How to convert small dataset into word embeddings instead of one-hot encoding?

I have a dataset of 33 words that are a mix of verbs and nouns, for eg. father, sing, etc. I have tried converting them to 1-hot encoding but for my use case, it has been suggested to look into word2vec embedding. I have looked in gensim and glove but struggling to make it work.

How could I convert my data into an embedding? Such that two words that may be semantically closer may have a lesser distance between their respective vectors.
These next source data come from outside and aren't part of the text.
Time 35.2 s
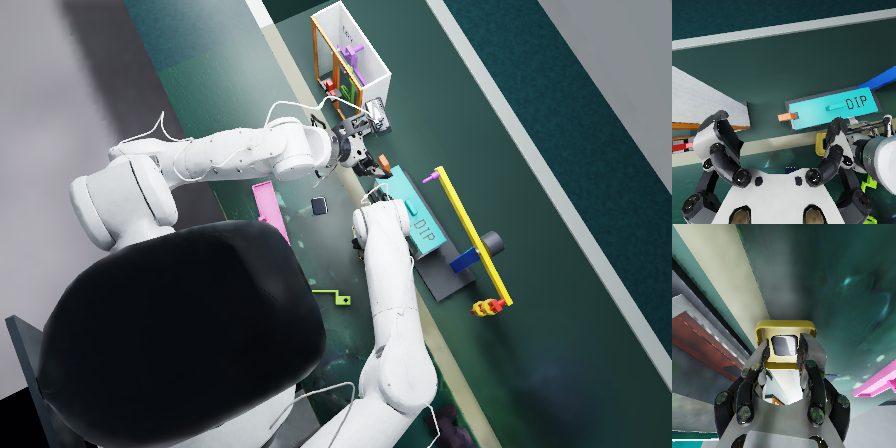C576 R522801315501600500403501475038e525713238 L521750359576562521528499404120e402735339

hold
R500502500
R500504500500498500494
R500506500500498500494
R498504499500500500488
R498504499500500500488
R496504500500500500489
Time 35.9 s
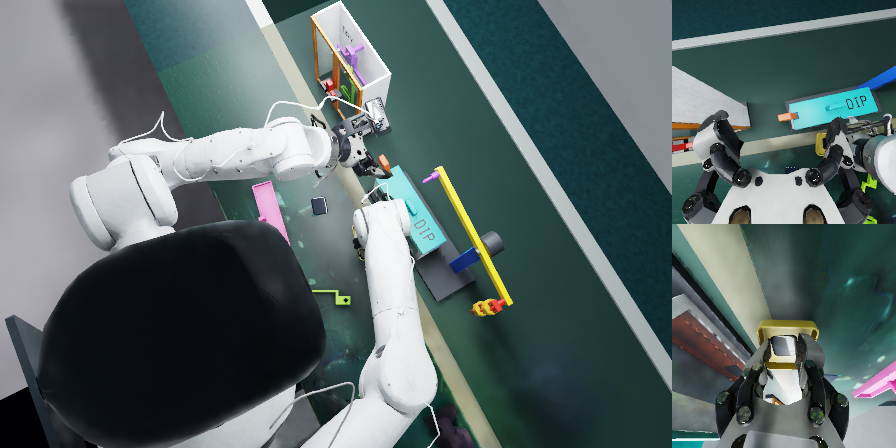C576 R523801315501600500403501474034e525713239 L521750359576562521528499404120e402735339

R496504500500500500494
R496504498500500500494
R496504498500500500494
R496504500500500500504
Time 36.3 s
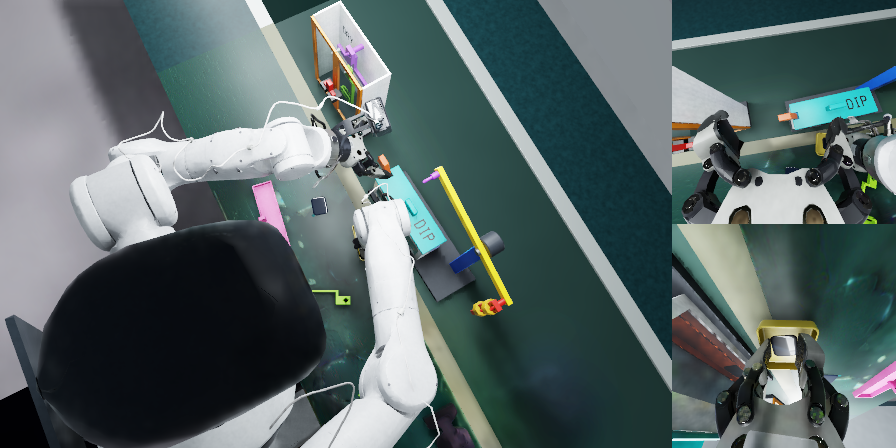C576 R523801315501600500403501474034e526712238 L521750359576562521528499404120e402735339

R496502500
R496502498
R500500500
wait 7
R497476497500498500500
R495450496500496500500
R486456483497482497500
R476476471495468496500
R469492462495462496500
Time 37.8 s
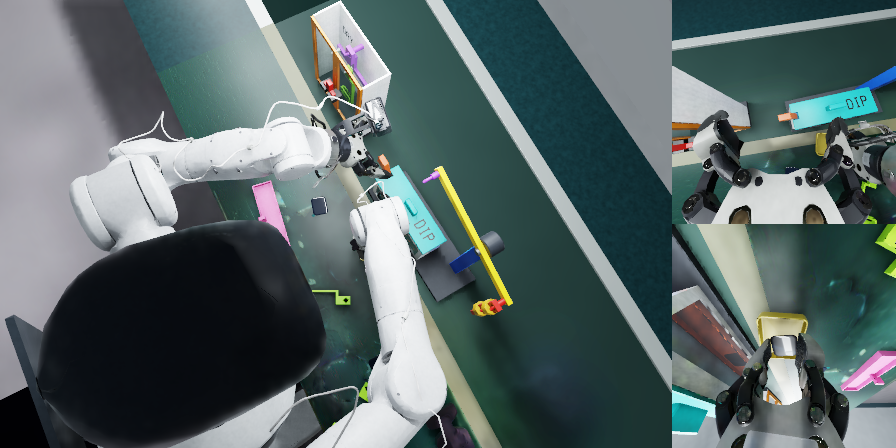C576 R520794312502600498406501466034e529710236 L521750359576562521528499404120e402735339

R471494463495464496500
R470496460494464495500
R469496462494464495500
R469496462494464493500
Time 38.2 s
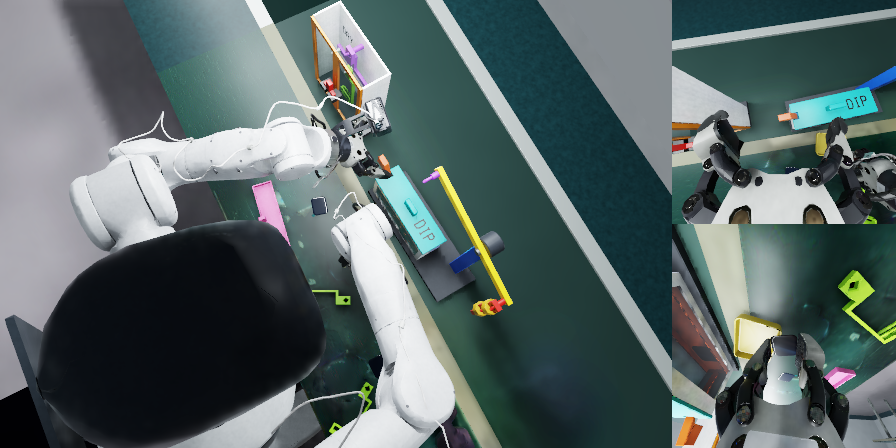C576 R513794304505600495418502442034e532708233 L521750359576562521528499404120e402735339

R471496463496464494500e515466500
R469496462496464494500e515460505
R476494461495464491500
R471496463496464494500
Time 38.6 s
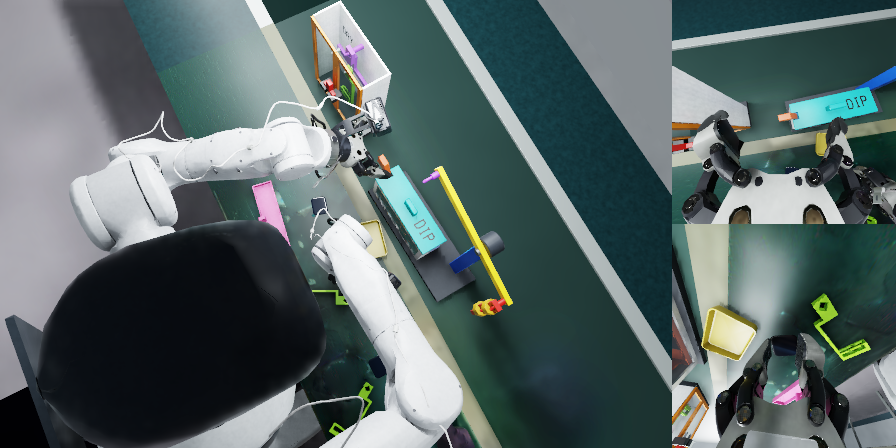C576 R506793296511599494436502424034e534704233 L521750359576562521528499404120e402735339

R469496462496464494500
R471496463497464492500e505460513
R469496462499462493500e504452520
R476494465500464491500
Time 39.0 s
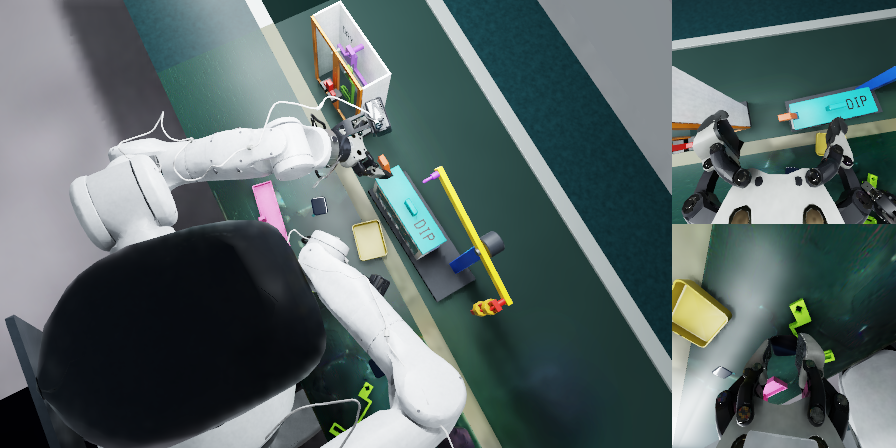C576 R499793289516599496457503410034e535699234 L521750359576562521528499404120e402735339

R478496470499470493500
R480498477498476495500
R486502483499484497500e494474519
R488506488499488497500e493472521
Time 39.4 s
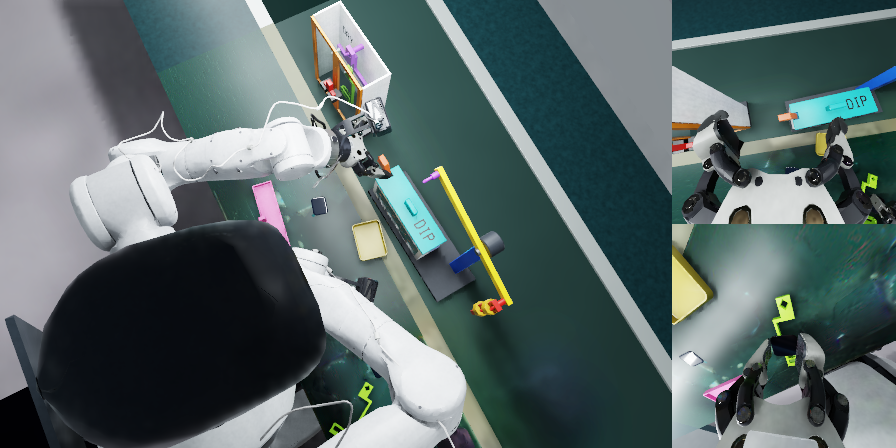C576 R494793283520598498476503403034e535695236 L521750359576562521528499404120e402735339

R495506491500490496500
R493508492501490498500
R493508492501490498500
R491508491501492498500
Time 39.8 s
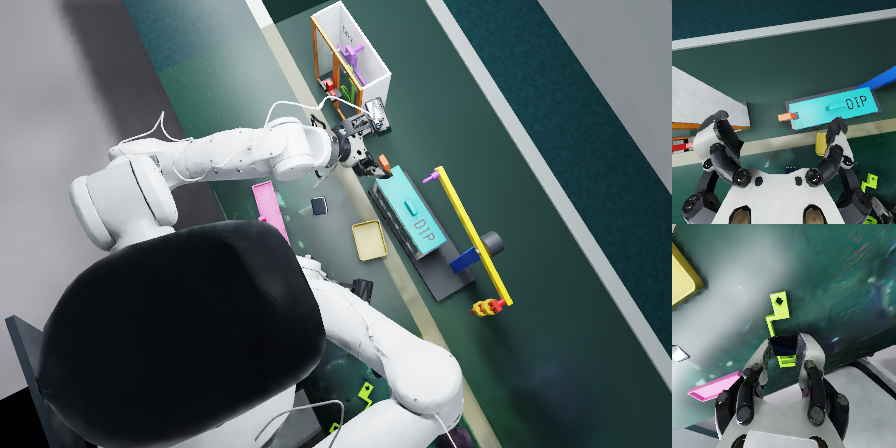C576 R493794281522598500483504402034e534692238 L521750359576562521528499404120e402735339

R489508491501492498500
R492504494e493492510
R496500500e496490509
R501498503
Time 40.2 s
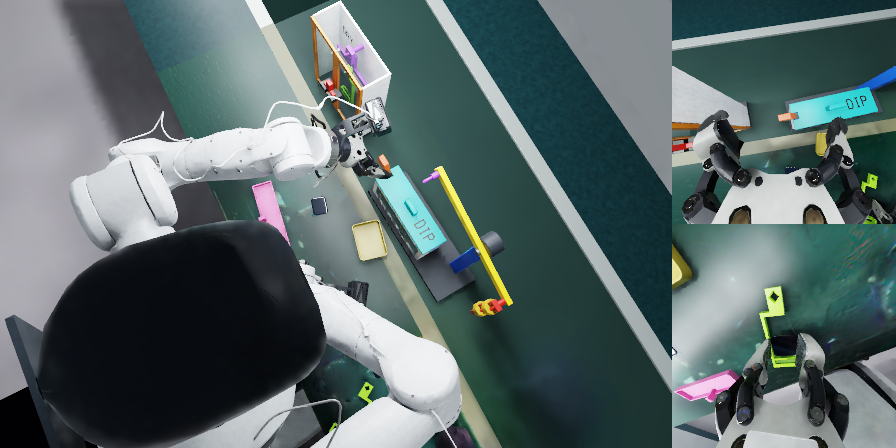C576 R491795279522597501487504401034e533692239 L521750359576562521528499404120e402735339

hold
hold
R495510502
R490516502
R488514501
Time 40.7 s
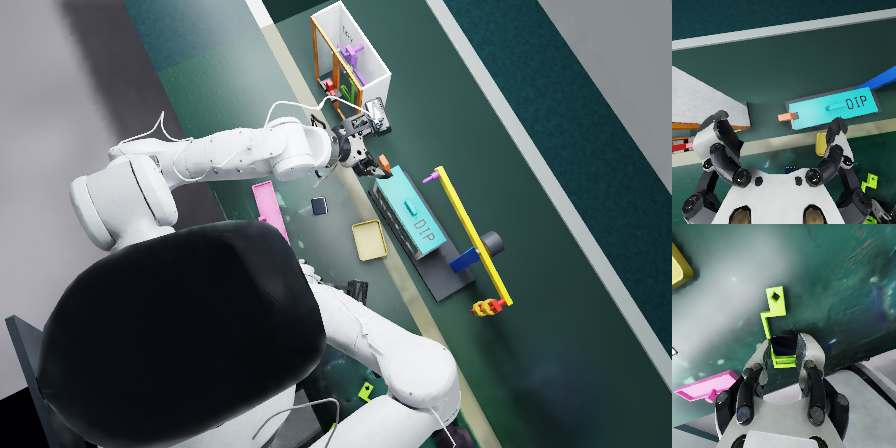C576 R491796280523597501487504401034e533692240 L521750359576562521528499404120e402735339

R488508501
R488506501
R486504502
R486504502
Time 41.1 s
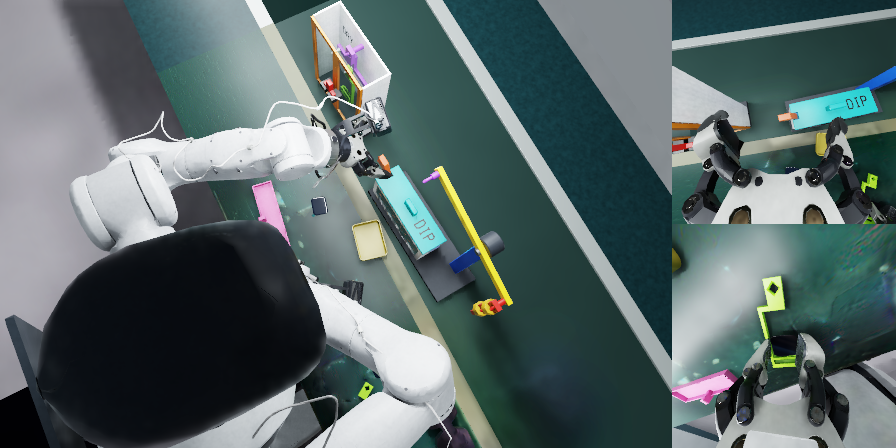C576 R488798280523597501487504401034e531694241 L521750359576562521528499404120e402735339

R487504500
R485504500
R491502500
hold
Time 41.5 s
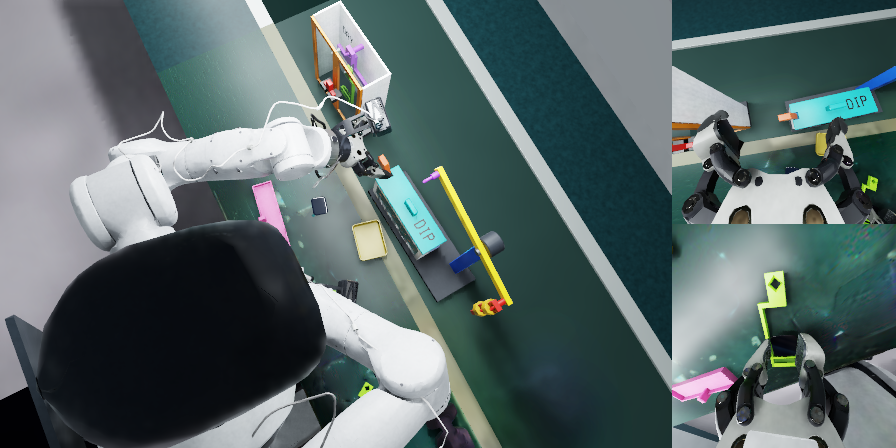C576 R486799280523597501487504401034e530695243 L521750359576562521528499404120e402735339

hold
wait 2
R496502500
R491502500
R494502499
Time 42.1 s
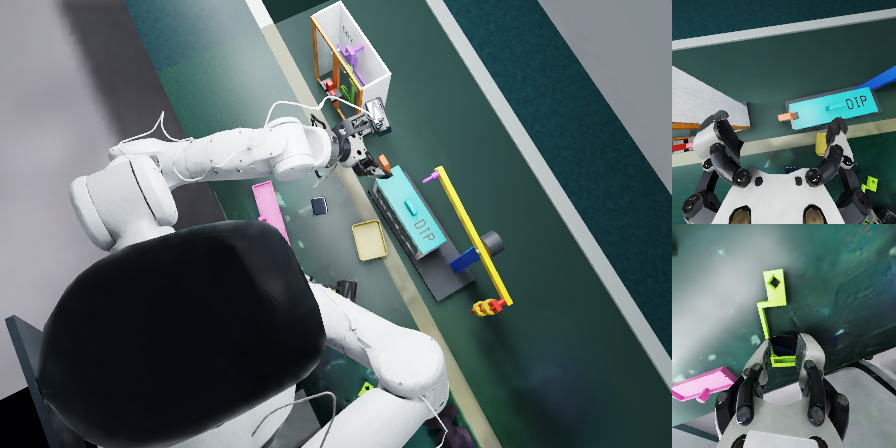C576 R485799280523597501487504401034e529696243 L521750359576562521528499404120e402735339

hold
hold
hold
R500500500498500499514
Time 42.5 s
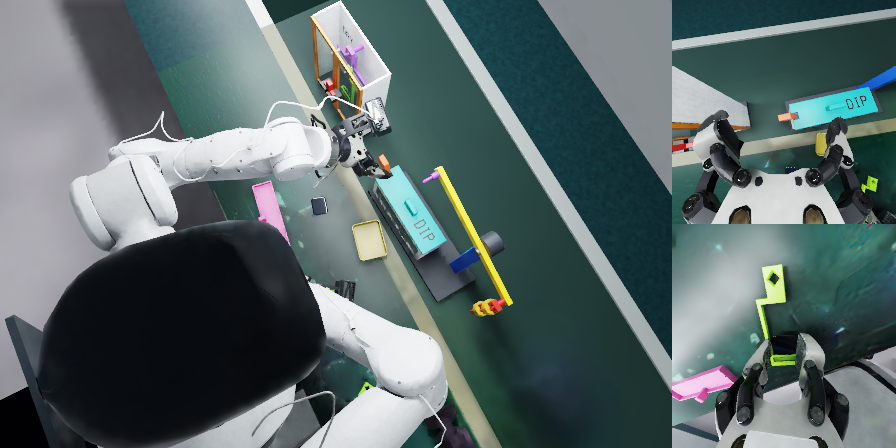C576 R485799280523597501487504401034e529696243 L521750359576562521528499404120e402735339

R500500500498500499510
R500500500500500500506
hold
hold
How may this be achieved or any helpful material on the same?

Such as this embedding

Solution

Since your dataset is quite small, and I'm assuming it doesn't contain any jargon, it's best to use a pre-trained model in order to save up on training time.

With gensim, it's as simple as:

import gensim.downloader as api
wv = api.load('word2vec-google-news-300')

The 'word2vec-google-news-300' model has been pre-trained on a part of the Google News Dataset and generalizes well enough to most tasks. Following this, you can create word embeddings/vectors like so:

vec = wv['father']

And, finally, for computing word similarity:

similarity_score = wv.similarity('father', 'sing')

Lastly, one major limitation of Word2Vec is it's inability to deal with words that are OOV(out of vocabulary). For such cases, it's best to train a custom model for your corpus.